"May I go with the others?" asked Miss O'Hara.
"Yes, certainly. Let me introduce you to someone in particular. Janet May, come here, my dear."
Janet turned at the sound of her name, and came quickly up to her mistress. She looked slight, pale, and almost insignificant beside the full, blooming, luxuriously made girl, who, resting one hand in a nonchalant manner on the back of her chair, was looking full at her with laughing bright eyes.
"Janet," said Mrs. Freeman, "will you oblige me by showing Miss O'Hara the schoolrooms and common rooms, and introducing her to one or two of her companions? Go, my dear," she continued, "but remember, Bridget, whether you are tired or not, I shall expect you to go to bed to-night at nine o'clock. It is half-past eight now, so you have half an hour to get acquainted with your schoolfellows."
"My! what a minute!" said Miss Bridget, tossing back her abundant hair, and slipping one firm, dimpled hand inside Janet's arm. "Well, come on, darling," she continued, giving that young lady an affectionate squeeze. "Let's make the most of our precious time. I'm dying to know you all—I think you look so sweet. Who's that love of a girl in gray, who sat next you at supper? She had golden hair, and blue eyes—not like mine, of course, but well enough for English eyes. What's her name, dear?"

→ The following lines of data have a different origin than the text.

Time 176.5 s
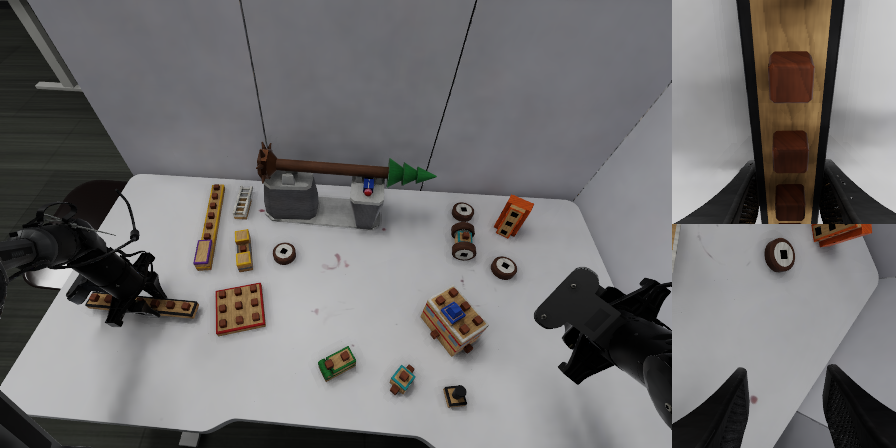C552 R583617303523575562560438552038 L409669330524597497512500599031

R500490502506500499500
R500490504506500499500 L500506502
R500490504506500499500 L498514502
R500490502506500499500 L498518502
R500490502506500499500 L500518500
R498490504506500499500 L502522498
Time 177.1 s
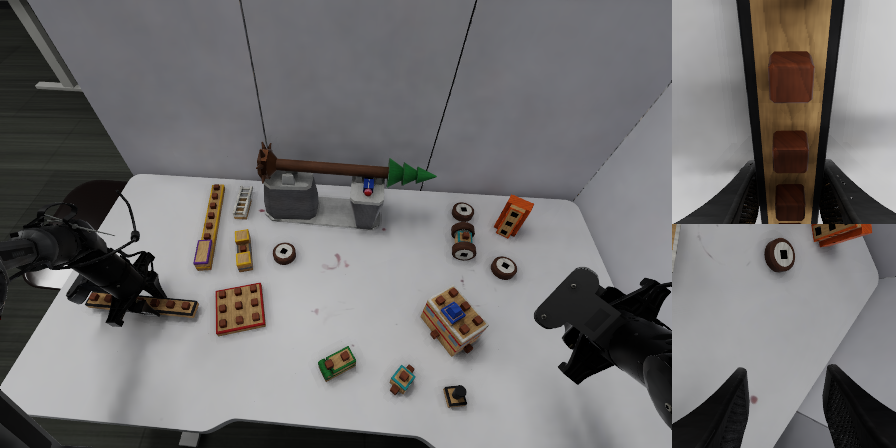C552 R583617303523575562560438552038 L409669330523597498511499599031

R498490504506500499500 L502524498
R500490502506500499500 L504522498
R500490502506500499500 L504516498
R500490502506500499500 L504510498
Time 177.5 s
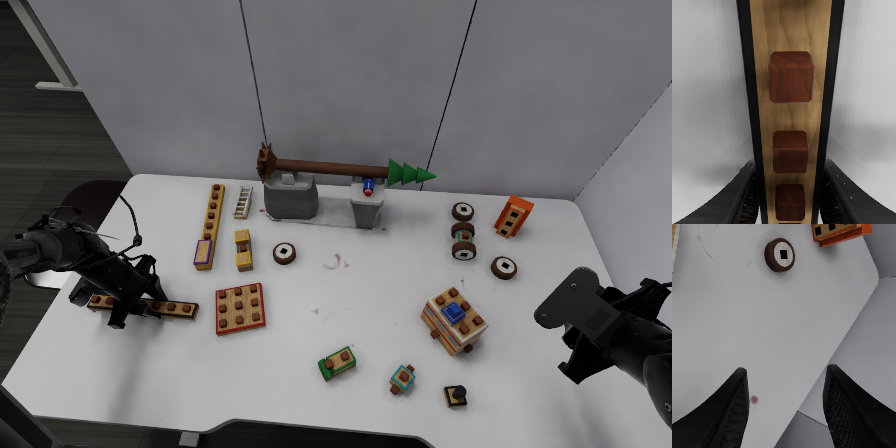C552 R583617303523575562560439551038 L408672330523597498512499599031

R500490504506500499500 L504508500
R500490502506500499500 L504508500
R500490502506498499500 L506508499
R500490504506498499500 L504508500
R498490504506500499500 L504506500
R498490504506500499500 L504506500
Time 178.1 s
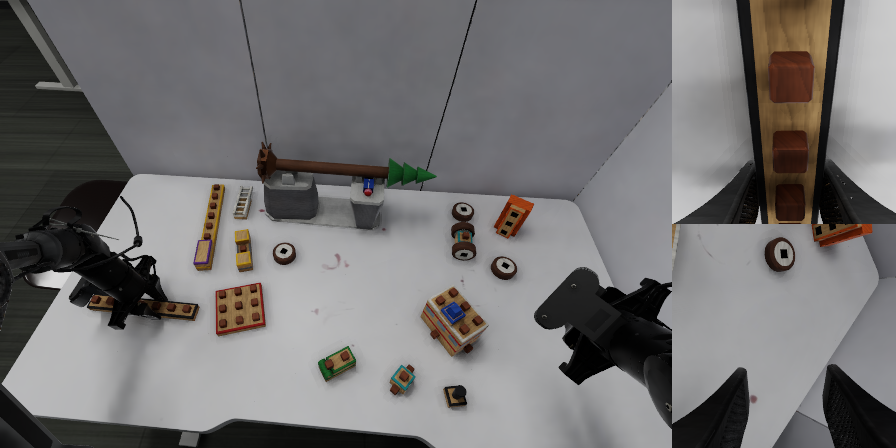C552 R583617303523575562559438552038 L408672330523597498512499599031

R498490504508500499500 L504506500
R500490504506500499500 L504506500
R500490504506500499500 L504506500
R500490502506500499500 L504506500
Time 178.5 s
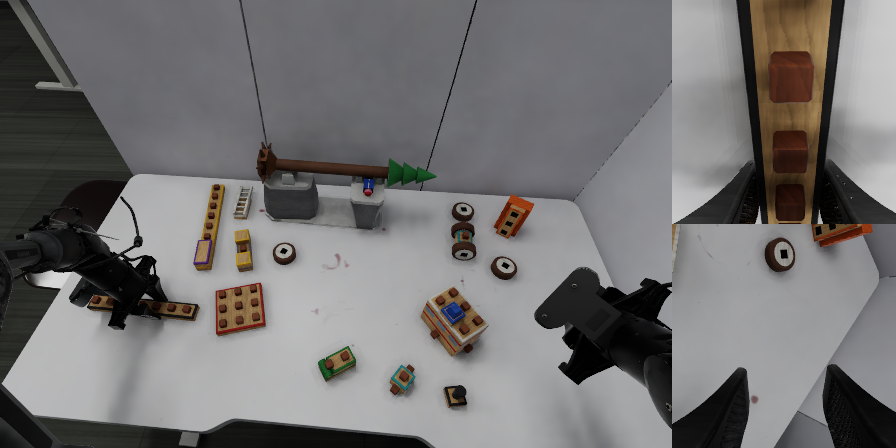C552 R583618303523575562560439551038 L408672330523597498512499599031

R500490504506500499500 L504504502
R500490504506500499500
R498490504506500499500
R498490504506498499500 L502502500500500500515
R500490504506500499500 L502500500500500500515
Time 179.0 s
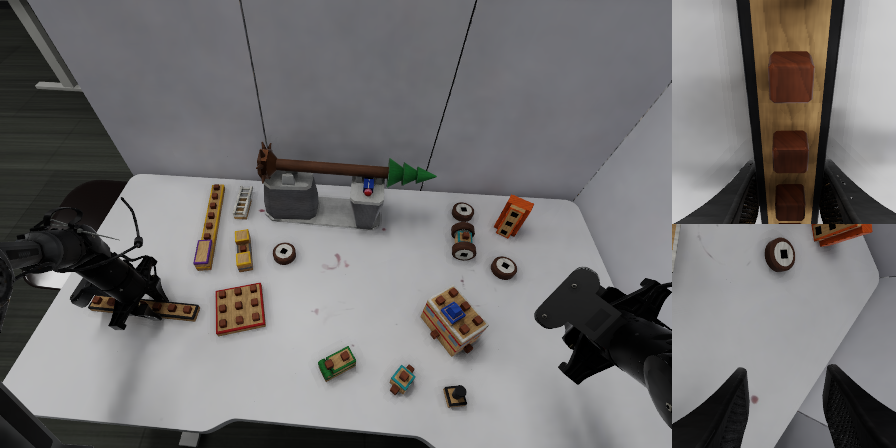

"I think you must mean Dorothy Collingwood," said Janet in her clear, cold English voice. "May I ask if you have ever been at school before, Miss O'Hara?"
"Oh, good gracious me! don't call me Miss O'Hara. I'm Biddy to my friends—Biddy O'Hara, at your service—great fun, too, I can tell you. You ask my father what he thinks of me. Poor old gentleman, I expect he's crying like anything this minute without his Biddy to coddle him. He said I wanted polishing, and so he sent me here. I have never been in England before, and I don't at all know if I will like it. By the way, what's your name? I didn't quite catch it."
"Janet May. This is the schoolroom where the sixth form girls do their lessons. We have a desk each, of course. That room inside there is for the fifth form. I wonder which you will belong to? How old are you?"
"Now, how old would you think? Just you give a guess. Let me stand in front of you, so that you can take a squint at me. Now, then—oh, I say, stop a minute, I see some more girls coming in. Come along, girls, and help Miss May to guess my age. Now, then, now then, I wonder who'll be right? How you do all stare! I feel uncommonly as if I'd like to dance the Irish jig!"
Dorothy, Ruth, and Olive had now come into the schoolroom, and had taken their places by Janet's side. She gave them a quick look, in which considerable aversion to the newcomer was plainly visible, then turned her head and gazed languidly out of the window.